What collateral damage would a mach 23 bullet cause?

Question

In my sci-fi story there is a man-portable railgun. The gun fires a 4mm-wide tungsten bullet with a muzzle velocity of Mach 23. The inventors of this weapon could have made the projectile faster but were concerned that doing so would cause it to go into orbit and didn't have enough time to fine-tune the velocity. What I'm most worried about is the effects on the nearby atmosphere that such a weapon would cause not only to the individual firing the weapon but also anyone he's fighting along side. Can anyone weigh in on this?

Answer 1

You had it right with the 2mm projectile before you edited.

A 20mm wide projectile would have far too much recoil for a man-portable weapon. Let's say it's 30mm long, since it needs to be longer than it is wide. That would give it a mass of 181 grams. By conservation of momentum, if 181 grams goes forward at mach 23 and you weigh 100 kg, you instantly go backwards at 50 km/h. Or in other words, your shoulder is meat pudding and you're going to have to go find where the gun went.

There's a reason why man-portable railguns are often portrayed in fiction as "needlers." If you shoot something much bigger than a needle, you couldn't handle the recoil.

So, 2mm. Say the projectile is roughly a cylinder, 10 cm long and 2 mm diameter. It weighs 6 grams. If 6 grams goes forward at mach 23 and you weigh 100 kg, you go backwards at 1.7 km/h - you'll be knocked a step back with every shot, but it's manageable.

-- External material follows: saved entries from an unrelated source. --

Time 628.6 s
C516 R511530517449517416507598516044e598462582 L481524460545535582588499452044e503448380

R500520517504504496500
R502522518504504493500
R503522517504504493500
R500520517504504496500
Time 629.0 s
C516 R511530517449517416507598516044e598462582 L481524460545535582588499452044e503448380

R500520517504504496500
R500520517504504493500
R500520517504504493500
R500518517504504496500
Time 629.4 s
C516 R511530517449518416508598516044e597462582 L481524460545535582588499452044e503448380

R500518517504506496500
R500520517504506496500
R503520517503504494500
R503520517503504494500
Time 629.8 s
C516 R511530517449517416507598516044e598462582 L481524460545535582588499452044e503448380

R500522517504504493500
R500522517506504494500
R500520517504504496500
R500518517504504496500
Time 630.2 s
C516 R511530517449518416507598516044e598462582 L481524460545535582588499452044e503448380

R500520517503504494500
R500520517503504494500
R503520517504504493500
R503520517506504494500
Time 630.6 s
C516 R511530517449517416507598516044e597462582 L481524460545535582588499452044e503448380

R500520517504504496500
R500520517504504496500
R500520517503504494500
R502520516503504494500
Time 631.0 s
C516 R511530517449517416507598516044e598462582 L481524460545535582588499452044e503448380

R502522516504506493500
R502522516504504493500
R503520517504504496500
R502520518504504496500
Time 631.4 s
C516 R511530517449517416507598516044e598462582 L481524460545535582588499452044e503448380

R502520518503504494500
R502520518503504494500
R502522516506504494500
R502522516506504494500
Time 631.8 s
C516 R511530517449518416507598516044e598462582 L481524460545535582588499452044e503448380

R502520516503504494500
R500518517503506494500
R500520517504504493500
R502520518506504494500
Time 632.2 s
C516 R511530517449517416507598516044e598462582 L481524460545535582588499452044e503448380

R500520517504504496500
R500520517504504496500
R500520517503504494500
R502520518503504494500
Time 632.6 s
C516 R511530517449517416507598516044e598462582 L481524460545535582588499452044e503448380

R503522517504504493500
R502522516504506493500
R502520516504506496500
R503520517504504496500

First, would the 2mm projectile vaporize? The short answer is yes - but not before it could hit a target at 100m+ range.

Based on this article, the drag coefficient C_V settles around 0.6 for a properly shaped hypersonic object. Use the formula here to calculate the drag force: 1/2 * (density of air) * (mach 23)^2 * 0.6 * (frontal area of projectile). That gives us 22N of drag force.

Next we need to know how much energy it takes 6g of tungsten to melt. Tungsten melts at 3695 K, so from room temperature we'll say it has to heat up by 3400 K. But once it gets to 3695 K it doesn't instantly melt; there's something called the latent heat of fusion, which means you have to keep dumping more energy into it while it's at 3695 K before it melts. Adding up those effects, it will take 3847 J to melt the tungsten.

So, the drag force is 22N, and we want to know when it has done 3847 J of work on the projectile. Work = Force * Distance, so Distance = Work / Force. 3847 J / 22N = 175 meters. This means that by the time the projectile has gone 175 meters, it could be completely melted, because enough kinetic energy has been dissipated to melt it, if all the lost kinetic energy went into heating the projectile.

In fact, it won't be melted by 175 meters, because much of, perhaps almost all of, the lost kinetic energy will heat the air instead of the projectile. So the projectile could have a range much greater than 175m, especially if it was designed with ablative materials in front of the tungsten, like the Apollo re-entry module.

However, I will proceed on the assumption that it does melt in 175m, simply because it is very difficult to determine how much of the lost kinetic energy actually heats the projectile. It could go ten times that distance. But it will at least go that distance.

It will melt from the front towards the back, like a candle, over those 175 meters. (Presumably it has fins or something to stabilize it through this process.) We can assume that the melted tungsten will immediately stream away from the solid projectile by the force of the air. Once scattered in the air, the melted tungsten will have a much larger frontal area, so its air resistance will be much greater and the liquid will almost immediately come to a stop. As the liquid tungsten stops, it will deposit its energy into the air.

So that means that the high initial energy of the projectile will be dumped into the air at a linear rate, along the entire 175m path of the projectile.

The initial energy of the projectile is 184 kJ. So it will deposit about 1.05 kJ of energy per meter of its flight.

For comparison, an M80 firecracker has around 12 kJ of explosive energy in it. So the projectile will release 1/12 of an M80 firecracker for each meter it travels. That will be loud, but not too dangerous; it won't hurt the operator of the railgun.

Because it is continually melting, the damage the projectile does when it hits depends on the range. If you hit an enemy at close range, it will release most of the 184 kJ, which will do damage comparable to a hand grenade. By the very end of the 175m range, it will be more like a rifle bullet.

Answer 2

2mm projectile?

It's turned to plasma near instantaneously and unless the round is very long, the lack of mass means that it's unlikely to have enough energy from being turned into plasma to do any meaningful damage to anything nearby.

And yes, I do include downrange in that statement.

Speed is good, but mass is also important. I'd suggest increasing the round size to something more like 20mm - and using the friction and speed as a limiting factor: In a standard atmosphere it can travel X distance before it is totally consumed by vaporization.